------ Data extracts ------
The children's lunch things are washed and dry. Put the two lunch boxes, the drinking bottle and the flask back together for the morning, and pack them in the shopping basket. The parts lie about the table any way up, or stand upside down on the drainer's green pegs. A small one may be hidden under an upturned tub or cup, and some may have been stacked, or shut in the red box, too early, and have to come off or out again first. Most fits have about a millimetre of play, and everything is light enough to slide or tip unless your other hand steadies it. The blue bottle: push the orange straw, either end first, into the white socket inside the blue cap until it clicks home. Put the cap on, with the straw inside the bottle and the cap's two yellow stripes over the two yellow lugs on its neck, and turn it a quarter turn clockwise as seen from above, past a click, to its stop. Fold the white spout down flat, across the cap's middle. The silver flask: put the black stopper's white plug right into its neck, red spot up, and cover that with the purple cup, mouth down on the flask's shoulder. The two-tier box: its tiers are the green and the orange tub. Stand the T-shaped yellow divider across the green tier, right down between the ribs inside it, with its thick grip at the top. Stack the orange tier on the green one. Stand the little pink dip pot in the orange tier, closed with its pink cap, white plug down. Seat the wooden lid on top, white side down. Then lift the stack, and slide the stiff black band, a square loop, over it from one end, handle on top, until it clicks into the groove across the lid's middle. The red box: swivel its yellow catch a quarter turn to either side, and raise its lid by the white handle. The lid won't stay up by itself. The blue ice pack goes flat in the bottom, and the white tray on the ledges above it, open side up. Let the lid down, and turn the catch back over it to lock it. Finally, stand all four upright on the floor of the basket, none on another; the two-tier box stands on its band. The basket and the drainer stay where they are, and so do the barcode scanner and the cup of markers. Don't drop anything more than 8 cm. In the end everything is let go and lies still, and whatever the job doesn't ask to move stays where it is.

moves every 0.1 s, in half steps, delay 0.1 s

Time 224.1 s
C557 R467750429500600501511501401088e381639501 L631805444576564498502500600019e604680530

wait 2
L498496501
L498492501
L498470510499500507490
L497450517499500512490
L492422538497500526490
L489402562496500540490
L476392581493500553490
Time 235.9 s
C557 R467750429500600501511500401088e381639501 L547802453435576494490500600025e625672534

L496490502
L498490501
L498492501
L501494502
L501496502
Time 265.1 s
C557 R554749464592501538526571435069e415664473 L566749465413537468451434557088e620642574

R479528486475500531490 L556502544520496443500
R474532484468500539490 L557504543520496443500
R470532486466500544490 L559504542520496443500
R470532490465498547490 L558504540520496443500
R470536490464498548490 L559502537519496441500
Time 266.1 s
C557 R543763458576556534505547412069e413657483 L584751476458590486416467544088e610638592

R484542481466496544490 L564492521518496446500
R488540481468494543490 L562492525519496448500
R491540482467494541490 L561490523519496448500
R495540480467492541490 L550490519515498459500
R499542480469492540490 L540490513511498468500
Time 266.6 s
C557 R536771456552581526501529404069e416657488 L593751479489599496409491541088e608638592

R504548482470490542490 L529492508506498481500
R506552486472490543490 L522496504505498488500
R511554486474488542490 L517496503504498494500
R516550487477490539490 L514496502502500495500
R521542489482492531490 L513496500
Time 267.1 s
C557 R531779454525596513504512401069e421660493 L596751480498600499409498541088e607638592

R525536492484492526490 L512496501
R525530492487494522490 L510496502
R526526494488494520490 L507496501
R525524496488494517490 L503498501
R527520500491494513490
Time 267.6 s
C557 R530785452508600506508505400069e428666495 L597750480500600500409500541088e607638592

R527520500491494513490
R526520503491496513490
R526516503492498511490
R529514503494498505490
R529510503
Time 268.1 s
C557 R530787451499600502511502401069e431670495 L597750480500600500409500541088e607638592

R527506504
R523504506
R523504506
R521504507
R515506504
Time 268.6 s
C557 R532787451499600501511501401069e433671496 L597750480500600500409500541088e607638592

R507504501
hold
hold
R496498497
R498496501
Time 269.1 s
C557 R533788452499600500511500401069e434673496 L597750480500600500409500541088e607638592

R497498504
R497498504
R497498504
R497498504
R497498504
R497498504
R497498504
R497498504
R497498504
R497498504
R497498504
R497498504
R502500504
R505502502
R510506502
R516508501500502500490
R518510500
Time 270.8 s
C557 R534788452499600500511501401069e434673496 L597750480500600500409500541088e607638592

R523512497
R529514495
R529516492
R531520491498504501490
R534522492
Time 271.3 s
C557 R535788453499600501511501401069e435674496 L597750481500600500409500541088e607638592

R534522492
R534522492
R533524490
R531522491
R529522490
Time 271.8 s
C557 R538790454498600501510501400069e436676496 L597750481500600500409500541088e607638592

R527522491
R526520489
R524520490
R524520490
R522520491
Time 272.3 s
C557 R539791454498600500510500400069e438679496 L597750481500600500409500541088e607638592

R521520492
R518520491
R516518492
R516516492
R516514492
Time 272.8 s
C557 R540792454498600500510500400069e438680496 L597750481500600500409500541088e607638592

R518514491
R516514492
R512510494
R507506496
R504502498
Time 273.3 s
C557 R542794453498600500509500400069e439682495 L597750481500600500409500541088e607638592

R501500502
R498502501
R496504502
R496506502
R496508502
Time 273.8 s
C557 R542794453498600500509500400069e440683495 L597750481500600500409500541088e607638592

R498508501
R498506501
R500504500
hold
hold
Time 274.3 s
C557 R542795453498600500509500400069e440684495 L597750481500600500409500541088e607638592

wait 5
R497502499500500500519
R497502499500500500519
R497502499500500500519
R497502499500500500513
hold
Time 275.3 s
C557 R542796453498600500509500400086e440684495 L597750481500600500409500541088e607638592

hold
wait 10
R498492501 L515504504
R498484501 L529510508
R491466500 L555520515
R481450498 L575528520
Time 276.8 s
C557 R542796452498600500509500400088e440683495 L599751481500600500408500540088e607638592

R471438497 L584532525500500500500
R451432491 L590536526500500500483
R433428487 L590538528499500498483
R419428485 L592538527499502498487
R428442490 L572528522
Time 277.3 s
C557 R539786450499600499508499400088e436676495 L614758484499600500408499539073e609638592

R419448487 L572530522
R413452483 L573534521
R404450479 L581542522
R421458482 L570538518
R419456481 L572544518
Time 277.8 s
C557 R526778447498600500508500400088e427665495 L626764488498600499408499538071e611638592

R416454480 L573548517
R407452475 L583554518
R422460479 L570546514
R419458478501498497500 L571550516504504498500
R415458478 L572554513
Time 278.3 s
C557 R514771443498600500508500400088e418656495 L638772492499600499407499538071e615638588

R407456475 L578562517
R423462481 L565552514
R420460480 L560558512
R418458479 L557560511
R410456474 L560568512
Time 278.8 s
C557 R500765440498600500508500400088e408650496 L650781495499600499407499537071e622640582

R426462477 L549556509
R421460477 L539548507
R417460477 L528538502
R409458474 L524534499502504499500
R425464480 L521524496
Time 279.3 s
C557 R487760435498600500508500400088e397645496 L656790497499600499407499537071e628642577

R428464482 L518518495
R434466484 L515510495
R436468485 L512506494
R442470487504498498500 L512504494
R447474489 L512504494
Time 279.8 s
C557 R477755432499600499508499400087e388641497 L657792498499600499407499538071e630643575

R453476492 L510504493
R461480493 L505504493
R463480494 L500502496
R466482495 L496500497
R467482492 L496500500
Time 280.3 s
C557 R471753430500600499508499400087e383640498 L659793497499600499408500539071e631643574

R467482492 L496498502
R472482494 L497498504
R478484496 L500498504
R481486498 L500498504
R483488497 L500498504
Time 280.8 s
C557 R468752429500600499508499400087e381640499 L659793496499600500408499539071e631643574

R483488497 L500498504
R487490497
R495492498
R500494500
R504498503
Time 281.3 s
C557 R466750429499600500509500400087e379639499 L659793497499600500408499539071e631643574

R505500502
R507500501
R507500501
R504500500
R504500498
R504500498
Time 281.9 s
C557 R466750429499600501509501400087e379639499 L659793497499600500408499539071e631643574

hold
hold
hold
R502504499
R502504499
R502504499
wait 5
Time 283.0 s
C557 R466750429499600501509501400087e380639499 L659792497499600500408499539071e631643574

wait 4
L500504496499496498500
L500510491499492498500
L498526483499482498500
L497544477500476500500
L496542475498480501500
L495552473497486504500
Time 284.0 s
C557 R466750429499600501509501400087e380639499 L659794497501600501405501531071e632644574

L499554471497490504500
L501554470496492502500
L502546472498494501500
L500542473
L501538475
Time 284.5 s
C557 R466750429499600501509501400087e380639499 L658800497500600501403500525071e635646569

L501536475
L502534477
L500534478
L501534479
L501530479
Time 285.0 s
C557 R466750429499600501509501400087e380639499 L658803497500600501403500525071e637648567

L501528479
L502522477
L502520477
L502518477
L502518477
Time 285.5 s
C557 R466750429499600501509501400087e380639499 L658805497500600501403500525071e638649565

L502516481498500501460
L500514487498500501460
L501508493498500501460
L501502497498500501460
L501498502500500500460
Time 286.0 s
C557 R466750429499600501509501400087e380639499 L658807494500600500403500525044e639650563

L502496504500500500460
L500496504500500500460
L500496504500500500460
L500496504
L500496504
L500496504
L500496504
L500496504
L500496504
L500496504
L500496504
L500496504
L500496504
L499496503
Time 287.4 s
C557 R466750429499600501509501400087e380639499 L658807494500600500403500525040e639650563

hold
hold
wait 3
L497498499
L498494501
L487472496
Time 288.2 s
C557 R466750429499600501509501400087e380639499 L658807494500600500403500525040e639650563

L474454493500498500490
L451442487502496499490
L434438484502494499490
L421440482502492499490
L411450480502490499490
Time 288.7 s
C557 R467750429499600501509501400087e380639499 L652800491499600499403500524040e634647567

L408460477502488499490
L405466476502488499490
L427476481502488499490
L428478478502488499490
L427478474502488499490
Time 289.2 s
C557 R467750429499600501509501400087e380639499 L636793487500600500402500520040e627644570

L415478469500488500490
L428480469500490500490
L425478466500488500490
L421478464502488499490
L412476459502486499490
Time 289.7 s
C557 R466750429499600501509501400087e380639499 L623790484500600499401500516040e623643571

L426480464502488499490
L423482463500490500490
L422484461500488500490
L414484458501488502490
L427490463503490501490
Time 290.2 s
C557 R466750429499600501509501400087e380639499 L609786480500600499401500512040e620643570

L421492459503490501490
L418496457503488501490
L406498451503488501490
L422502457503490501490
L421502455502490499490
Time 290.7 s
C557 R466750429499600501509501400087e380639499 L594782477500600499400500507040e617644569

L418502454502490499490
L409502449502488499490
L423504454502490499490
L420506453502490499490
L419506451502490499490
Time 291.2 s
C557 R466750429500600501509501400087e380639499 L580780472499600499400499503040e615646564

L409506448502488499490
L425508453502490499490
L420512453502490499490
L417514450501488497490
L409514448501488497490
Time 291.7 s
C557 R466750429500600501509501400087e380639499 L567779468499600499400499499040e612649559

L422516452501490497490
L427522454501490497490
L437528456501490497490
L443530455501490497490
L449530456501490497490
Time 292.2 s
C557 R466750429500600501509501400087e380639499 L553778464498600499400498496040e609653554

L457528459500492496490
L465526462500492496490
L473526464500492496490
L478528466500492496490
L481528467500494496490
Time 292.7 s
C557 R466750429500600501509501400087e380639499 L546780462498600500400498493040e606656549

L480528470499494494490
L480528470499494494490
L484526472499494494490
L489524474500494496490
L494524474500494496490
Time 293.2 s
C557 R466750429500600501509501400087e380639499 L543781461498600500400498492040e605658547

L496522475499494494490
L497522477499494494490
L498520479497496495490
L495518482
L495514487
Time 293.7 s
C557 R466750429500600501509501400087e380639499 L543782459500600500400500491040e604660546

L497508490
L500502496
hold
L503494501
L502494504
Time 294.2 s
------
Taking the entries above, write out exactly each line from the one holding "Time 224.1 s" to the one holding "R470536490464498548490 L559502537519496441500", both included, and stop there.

Time 224.1 s
C557 R467750429500600501511501401088e381639501 L631805444576564498502500600019e604680530

wait 2
L498496501
L498492501
L498470510499500507490
L497450517499500512490
L492422538497500526490
L489402562496500540490
L476392581493500553490
Time 235.9 s
C557 R467750429500600501511500401088e381639501 L547802453435576494490500600025e625672534

L496490502
L498490501
L498492501
L501494502
L501496502
Time 265.1 s
C557 R554749464592501538526571435069e415664473 L566749465413537468451434557088e620642574

R479528486475500531490 L556502544520496443500
R474532484468500539490 L557504543520496443500
R470532486466500544490 L559504542520496443500
R470532490465498547490 L558504540520496443500
R470536490464498548490 L559502537519496441500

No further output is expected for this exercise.